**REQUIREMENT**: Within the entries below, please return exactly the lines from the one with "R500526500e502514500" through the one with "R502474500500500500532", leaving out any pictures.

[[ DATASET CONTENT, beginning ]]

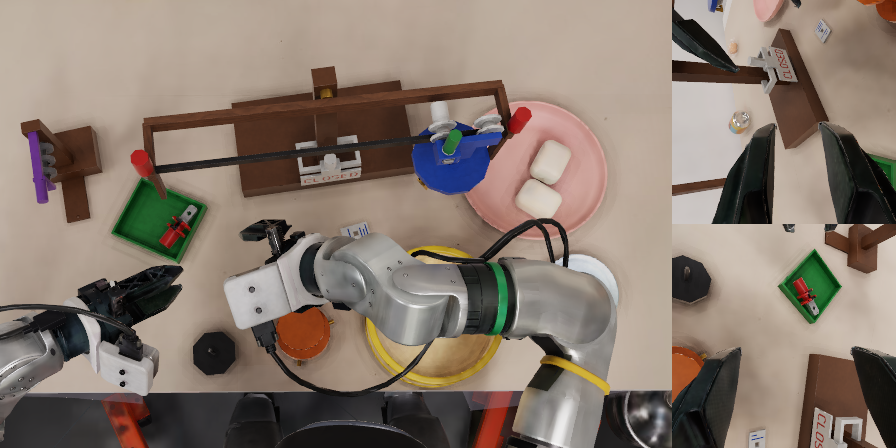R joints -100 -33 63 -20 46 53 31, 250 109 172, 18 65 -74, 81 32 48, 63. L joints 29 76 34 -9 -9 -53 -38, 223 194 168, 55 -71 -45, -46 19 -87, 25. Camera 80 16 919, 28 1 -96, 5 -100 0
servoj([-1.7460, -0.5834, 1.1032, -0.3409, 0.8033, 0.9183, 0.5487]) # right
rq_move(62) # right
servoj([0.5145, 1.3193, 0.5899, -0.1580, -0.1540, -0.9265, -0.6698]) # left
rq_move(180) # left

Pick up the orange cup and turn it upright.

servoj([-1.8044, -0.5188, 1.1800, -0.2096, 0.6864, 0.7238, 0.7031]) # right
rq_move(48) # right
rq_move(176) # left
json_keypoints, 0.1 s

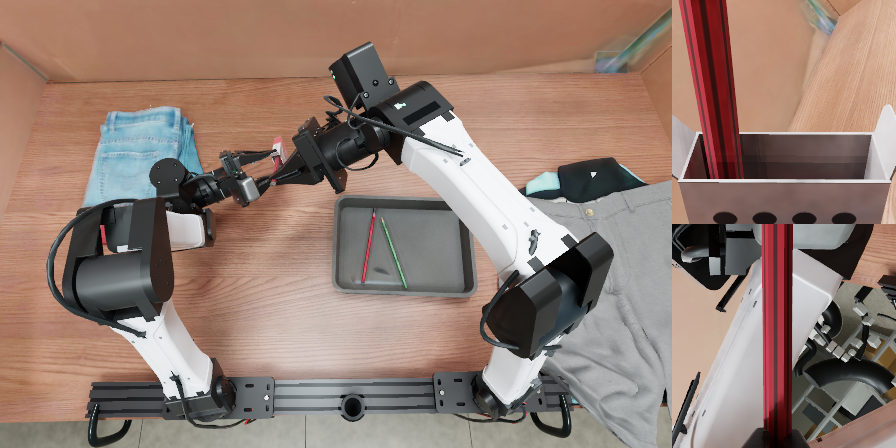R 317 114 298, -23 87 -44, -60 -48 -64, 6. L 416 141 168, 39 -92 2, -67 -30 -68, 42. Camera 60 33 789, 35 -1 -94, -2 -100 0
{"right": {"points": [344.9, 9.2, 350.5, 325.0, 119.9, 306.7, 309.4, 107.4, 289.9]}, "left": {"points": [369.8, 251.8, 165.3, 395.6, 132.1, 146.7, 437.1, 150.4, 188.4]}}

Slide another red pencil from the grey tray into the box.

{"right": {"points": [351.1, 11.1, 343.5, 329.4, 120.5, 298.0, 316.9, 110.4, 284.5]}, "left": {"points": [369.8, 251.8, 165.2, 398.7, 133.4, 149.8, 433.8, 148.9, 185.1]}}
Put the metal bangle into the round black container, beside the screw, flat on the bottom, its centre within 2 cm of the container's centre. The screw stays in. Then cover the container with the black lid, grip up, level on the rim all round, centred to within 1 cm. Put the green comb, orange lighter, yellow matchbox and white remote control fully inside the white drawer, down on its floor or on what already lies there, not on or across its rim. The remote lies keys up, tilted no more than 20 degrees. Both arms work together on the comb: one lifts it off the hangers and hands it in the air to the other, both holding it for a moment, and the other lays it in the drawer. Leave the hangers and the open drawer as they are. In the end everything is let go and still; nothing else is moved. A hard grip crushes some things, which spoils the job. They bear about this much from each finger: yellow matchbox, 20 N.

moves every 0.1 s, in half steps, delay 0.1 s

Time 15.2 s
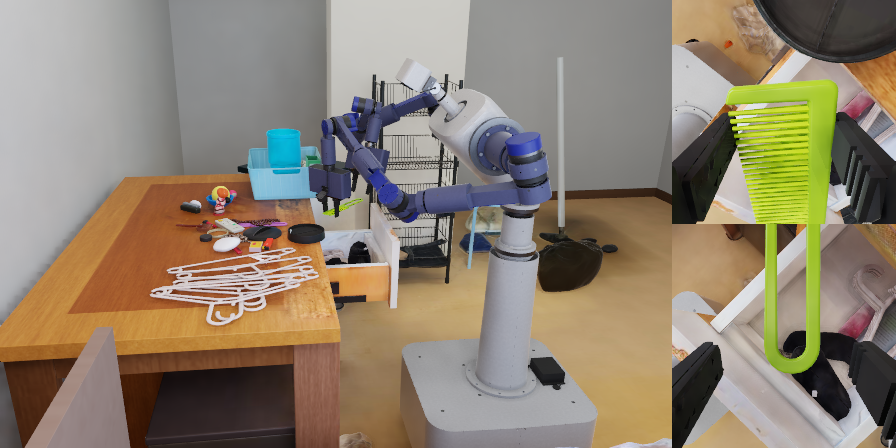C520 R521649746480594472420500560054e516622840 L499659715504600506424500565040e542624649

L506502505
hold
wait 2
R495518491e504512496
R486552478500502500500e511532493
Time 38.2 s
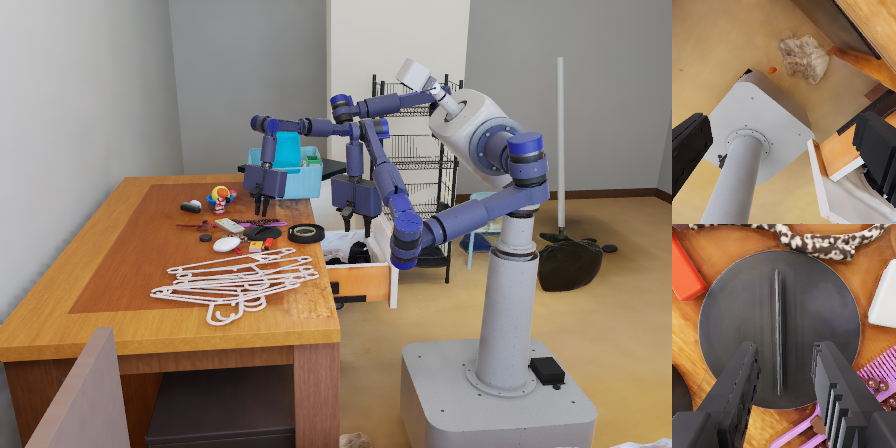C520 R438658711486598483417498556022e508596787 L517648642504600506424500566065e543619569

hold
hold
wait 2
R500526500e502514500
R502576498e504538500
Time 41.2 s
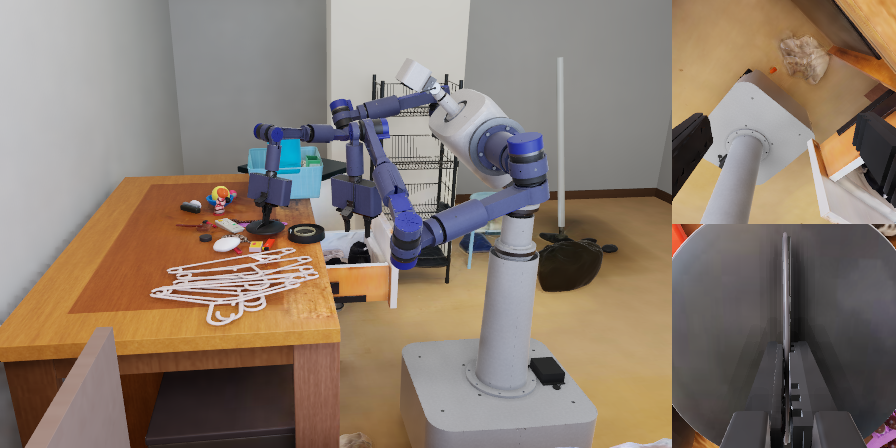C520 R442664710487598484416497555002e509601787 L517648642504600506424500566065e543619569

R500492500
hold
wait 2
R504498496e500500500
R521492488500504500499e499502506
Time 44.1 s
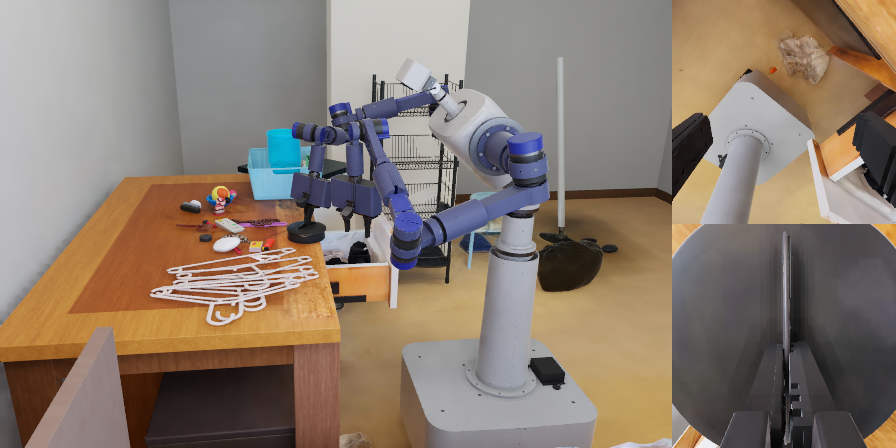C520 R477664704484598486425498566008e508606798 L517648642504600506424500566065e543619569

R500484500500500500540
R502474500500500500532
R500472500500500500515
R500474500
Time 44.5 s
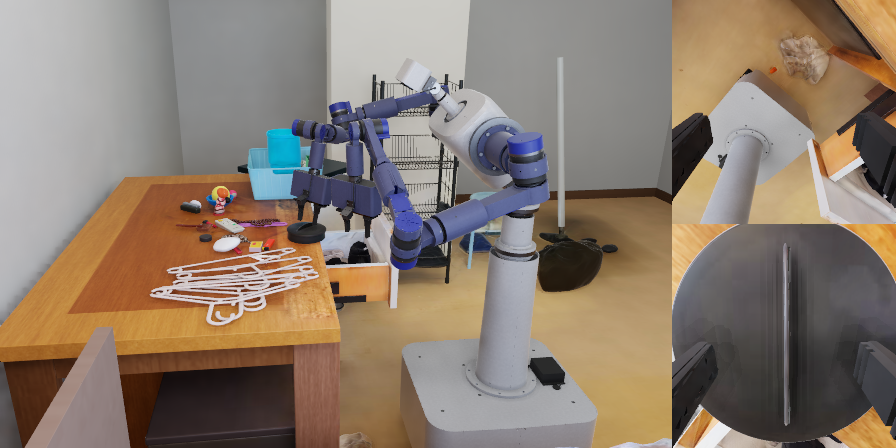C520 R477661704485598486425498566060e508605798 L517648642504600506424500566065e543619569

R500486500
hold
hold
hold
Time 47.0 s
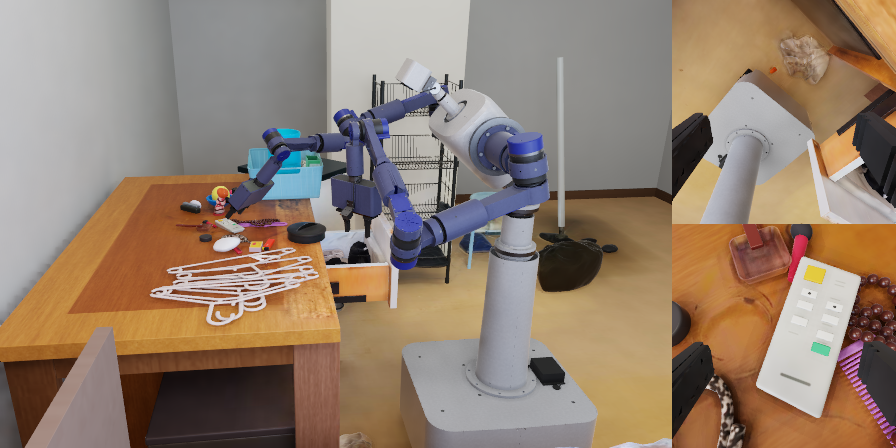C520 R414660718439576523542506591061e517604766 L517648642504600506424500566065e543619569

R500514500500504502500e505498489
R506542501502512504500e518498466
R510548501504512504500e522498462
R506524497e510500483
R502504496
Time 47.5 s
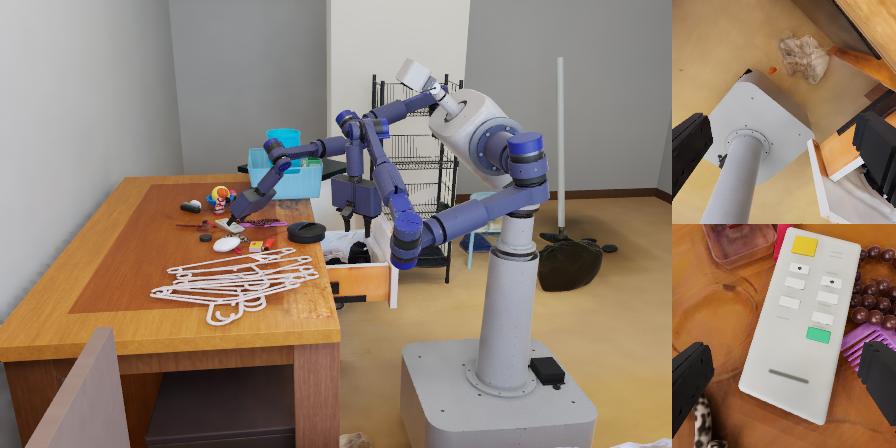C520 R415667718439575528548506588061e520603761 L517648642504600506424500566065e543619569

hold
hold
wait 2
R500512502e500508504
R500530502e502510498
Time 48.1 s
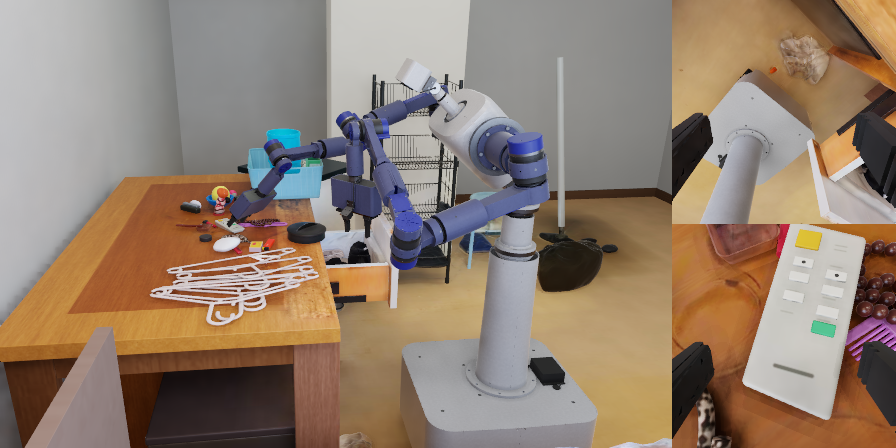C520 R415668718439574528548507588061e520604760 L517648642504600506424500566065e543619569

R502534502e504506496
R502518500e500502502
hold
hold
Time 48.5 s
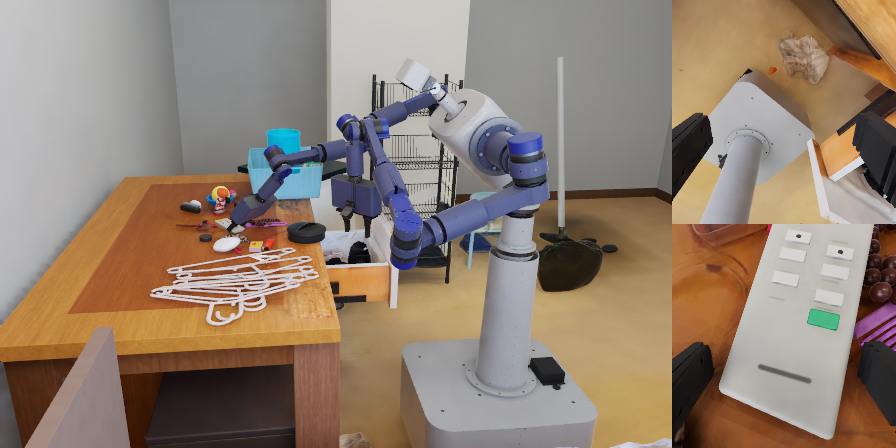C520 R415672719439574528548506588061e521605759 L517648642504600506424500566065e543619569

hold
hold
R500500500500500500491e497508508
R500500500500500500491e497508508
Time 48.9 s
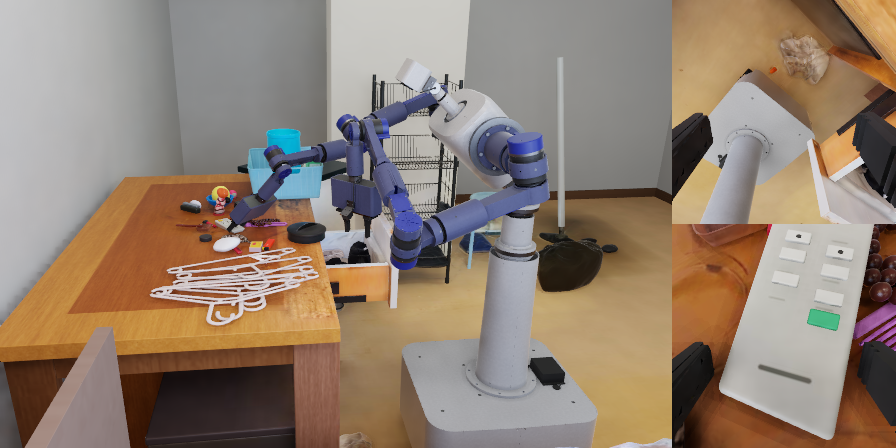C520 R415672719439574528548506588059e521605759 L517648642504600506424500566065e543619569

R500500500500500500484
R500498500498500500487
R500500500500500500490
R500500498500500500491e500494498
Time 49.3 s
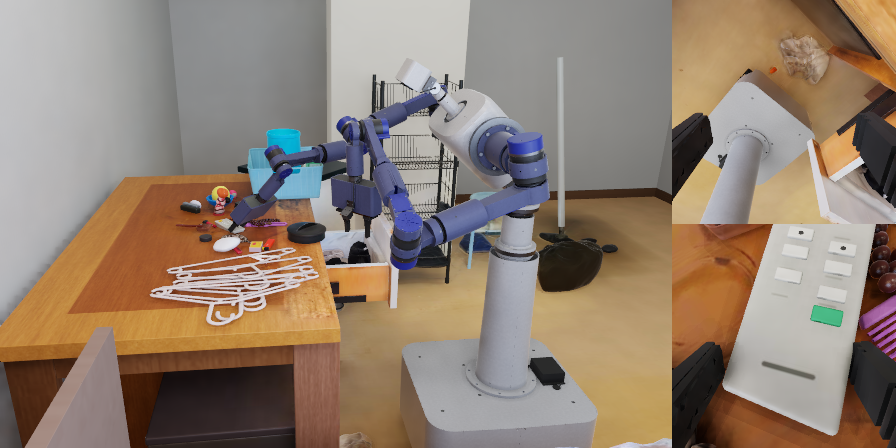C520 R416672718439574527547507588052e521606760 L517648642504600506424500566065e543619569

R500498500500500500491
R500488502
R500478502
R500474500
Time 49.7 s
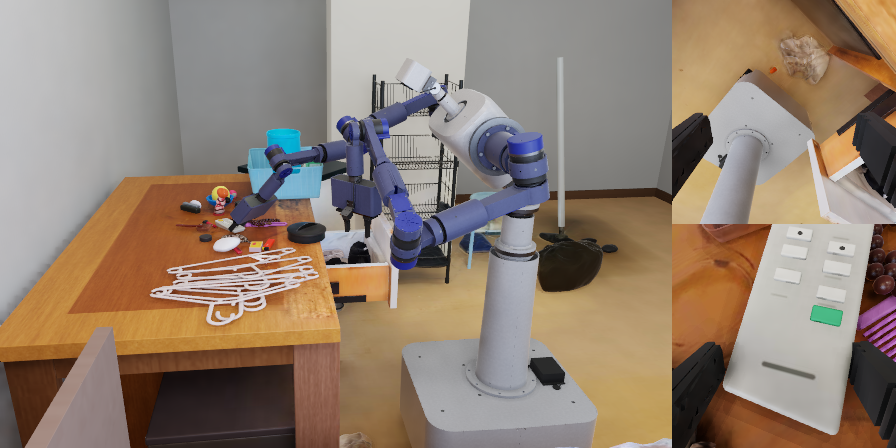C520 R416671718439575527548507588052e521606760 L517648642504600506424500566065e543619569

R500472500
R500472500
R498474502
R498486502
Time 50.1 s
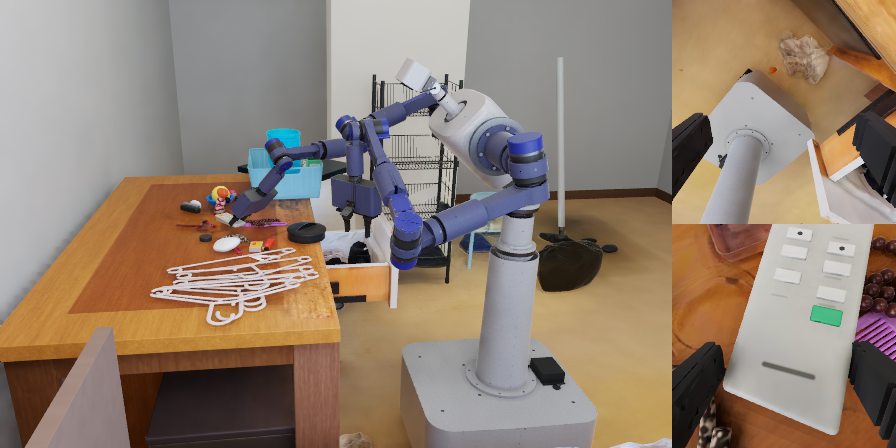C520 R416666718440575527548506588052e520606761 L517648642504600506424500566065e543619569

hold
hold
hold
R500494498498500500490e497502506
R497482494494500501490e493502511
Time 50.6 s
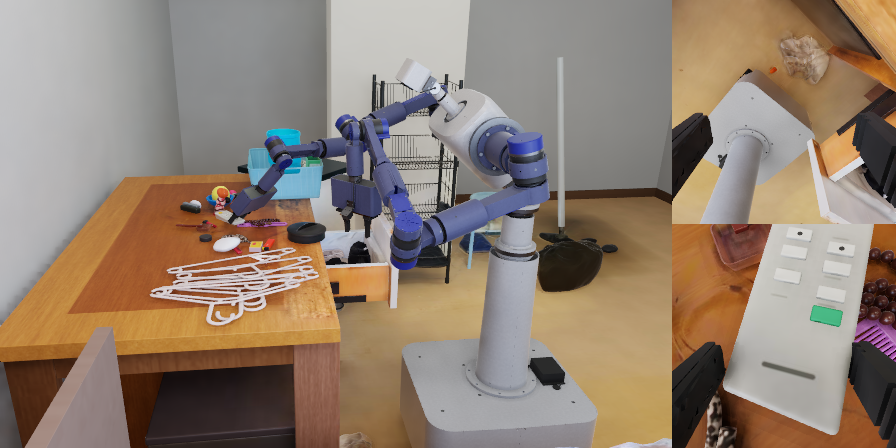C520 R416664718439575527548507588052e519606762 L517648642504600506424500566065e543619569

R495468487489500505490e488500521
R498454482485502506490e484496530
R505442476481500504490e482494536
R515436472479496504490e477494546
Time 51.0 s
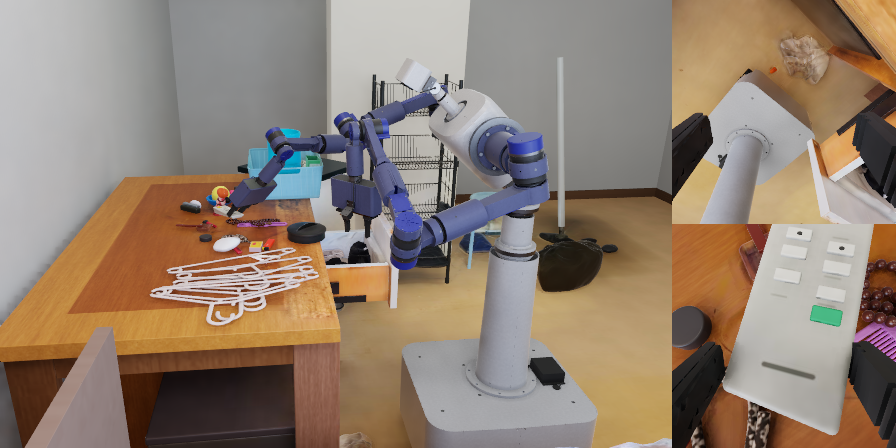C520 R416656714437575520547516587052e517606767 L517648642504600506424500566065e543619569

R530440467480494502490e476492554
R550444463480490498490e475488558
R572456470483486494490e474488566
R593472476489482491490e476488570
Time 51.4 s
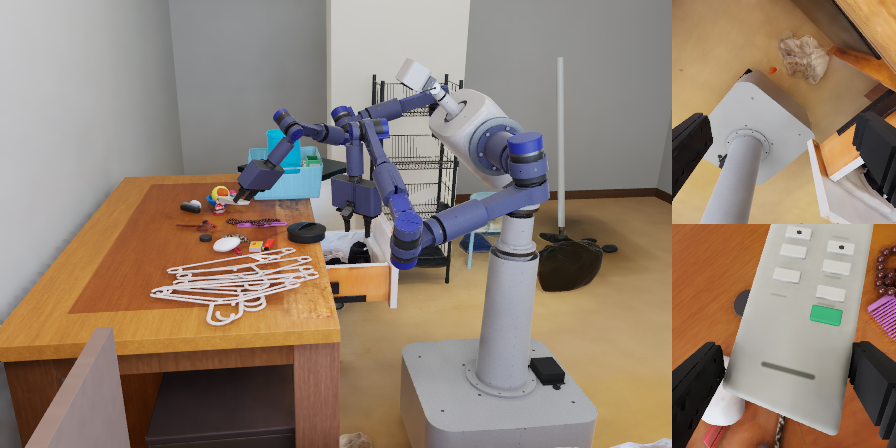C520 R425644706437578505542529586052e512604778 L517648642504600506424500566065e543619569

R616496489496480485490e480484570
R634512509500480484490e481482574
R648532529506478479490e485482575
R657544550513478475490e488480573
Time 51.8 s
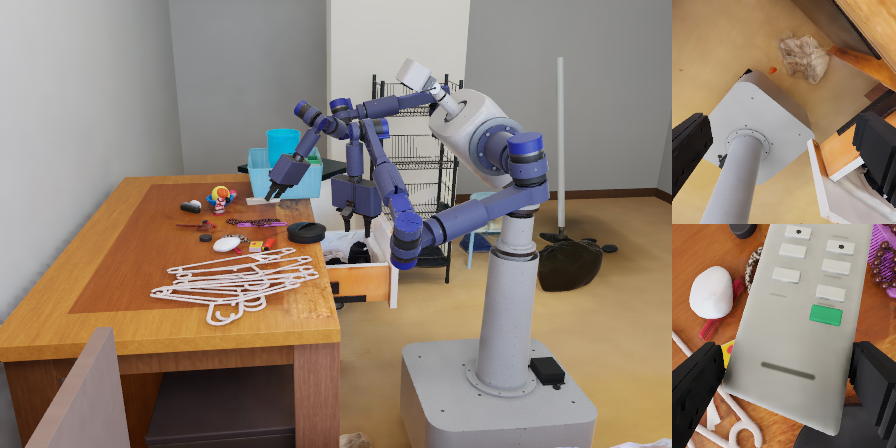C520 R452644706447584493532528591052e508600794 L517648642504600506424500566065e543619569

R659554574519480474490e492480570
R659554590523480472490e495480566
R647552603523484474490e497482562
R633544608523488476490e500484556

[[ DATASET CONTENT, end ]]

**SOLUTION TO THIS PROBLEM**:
R500526500e502514500
R502576498e504538500
Time 41.2 s
C520 R442664710487598484416497555002e509601787 L517648642504600506424500566065e543619569

R500492500
hold
wait 2
R504498496e500500500
R521492488500504500499e499502506
Time 44.1 s
C520 R477664704484598486425498566008e508606798 L517648642504600506424500566065e543619569

R500484500500500500540
R502474500500500500532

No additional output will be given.